As that claim now stood upon remand to this court, it had acquired a different dimension from that so far litigated. Whereas the "nature of the change" between the position held by the claimant and that to which she was denied "promotion" had not earlier been in issue, now it was a critical threshold element of the reopened claim.

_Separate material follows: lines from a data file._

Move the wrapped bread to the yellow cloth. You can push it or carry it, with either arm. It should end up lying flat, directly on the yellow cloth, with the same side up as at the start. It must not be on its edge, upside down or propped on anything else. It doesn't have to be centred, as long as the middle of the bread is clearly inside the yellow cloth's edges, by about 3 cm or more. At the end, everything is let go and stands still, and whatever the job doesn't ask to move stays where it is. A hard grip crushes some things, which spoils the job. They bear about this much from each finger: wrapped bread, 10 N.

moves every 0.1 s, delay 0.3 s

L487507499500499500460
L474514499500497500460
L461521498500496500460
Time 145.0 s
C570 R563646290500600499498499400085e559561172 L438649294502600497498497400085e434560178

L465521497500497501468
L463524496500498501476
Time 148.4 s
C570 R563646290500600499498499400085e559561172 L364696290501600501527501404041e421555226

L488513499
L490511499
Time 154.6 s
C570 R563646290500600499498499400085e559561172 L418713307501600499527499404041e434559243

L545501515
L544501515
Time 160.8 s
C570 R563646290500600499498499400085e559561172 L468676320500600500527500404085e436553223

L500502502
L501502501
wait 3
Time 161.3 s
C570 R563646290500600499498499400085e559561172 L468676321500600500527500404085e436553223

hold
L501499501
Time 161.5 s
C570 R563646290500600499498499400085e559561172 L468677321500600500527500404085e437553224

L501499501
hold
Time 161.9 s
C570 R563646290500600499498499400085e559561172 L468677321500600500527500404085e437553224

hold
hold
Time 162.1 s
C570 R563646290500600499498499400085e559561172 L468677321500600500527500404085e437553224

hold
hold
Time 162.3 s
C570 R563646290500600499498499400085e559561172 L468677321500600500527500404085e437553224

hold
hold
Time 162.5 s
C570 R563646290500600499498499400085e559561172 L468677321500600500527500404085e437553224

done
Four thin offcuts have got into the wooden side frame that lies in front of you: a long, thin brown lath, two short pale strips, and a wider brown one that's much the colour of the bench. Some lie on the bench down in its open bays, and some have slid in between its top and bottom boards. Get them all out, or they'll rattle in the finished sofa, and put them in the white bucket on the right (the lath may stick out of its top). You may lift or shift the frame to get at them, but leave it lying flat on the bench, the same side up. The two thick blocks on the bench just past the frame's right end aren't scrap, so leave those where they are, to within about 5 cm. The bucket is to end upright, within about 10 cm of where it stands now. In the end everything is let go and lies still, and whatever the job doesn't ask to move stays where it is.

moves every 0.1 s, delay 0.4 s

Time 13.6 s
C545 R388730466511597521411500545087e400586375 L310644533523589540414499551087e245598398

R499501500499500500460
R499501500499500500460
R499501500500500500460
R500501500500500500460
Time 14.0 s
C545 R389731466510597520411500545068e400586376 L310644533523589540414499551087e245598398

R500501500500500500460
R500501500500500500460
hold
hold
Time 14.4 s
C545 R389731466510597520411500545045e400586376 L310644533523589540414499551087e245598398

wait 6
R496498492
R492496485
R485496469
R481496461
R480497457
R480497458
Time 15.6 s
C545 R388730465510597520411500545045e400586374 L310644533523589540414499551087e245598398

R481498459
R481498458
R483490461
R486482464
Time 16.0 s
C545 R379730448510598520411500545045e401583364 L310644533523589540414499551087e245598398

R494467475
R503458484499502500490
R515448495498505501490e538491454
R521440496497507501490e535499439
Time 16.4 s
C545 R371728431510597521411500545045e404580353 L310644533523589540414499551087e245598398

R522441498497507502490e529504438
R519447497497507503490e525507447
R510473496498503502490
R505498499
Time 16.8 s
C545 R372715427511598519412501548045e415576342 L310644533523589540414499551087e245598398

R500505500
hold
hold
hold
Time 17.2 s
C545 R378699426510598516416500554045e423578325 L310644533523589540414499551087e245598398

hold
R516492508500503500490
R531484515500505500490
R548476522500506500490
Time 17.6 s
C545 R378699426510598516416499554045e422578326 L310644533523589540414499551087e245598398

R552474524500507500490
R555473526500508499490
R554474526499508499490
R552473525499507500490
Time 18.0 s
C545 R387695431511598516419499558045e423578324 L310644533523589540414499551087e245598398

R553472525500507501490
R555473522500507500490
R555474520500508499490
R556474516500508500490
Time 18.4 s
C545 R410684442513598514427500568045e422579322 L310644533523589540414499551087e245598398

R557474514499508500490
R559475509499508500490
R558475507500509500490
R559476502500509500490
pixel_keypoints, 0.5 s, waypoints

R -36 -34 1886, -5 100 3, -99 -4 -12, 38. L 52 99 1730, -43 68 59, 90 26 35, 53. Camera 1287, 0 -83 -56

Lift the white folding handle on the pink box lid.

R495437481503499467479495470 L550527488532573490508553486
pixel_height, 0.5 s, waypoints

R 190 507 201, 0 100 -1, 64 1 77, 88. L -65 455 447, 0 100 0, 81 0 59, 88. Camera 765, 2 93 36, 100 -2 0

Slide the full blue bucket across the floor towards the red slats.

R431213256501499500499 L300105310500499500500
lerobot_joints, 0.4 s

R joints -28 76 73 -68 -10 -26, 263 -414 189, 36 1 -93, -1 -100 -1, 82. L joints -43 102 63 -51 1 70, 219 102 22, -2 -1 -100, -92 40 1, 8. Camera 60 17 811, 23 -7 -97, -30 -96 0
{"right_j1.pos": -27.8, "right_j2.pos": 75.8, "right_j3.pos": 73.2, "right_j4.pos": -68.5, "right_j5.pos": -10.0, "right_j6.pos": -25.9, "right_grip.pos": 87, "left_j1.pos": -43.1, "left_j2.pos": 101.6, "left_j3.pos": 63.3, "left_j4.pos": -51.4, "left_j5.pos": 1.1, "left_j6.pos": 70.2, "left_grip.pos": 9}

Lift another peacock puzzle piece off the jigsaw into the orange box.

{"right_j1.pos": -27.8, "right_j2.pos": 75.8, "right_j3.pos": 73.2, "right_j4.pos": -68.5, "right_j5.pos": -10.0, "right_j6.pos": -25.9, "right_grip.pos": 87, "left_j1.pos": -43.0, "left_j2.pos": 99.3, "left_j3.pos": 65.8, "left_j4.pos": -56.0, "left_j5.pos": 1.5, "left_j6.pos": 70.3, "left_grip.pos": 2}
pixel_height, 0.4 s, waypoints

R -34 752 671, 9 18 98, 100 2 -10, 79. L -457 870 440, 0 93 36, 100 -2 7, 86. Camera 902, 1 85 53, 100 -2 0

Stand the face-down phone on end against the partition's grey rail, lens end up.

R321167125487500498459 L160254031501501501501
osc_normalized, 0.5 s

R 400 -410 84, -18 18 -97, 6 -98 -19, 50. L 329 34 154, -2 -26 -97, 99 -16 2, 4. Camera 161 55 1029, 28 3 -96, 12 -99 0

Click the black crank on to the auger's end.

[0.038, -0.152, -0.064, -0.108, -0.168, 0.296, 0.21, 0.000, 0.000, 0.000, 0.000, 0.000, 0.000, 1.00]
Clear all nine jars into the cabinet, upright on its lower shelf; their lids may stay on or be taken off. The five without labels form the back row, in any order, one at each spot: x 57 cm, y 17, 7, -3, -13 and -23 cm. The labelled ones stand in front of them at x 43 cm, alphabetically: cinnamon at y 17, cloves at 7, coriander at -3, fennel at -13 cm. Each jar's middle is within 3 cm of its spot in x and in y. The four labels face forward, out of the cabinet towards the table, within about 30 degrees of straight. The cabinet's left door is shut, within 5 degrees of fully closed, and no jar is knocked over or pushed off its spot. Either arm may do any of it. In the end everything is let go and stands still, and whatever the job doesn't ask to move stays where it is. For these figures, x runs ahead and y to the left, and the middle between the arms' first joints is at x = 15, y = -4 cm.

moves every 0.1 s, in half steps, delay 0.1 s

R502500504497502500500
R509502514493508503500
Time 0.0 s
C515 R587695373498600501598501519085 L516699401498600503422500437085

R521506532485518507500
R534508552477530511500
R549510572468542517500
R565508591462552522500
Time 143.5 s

Because the reopened claim had effectively become a new one, legally and factually, we remanded it for first instance consideration by the district court. Our assumption was that it should there be considered as if newly pleaded, and should be resolved through the normal processes of adversarial development starting from that point. We sought to indicate this in a mandate which provided that the claim

should be considered an open one to be resolved ... on the pleadings, or on motion for summary judgment, or by trial, as the course of further proceedings may warrant.

887 F.2d at 485.

This mandate apparently was not sufficiently clear, for the able and experienced district judge to whom the case was assigned obviously did not understand it as we intended it. Without awaiting any defensive action by the employer-defendant or any request for re-pleading or discovery by either party, the court, without notice or hearing, entered an order on its own motion dismissing the claim. Applying the Supreme Court's new test for the cognizability of promotion-denial claims under Sec. 1981 to the evidence of record from the original trial, the court, as if on motion for directed verdict on that evidence of record, found the evidence insufficient to establish the requisites of a "new contract" or a sufficiently "new and distinct relationship between the employee and the employer" to support the claim.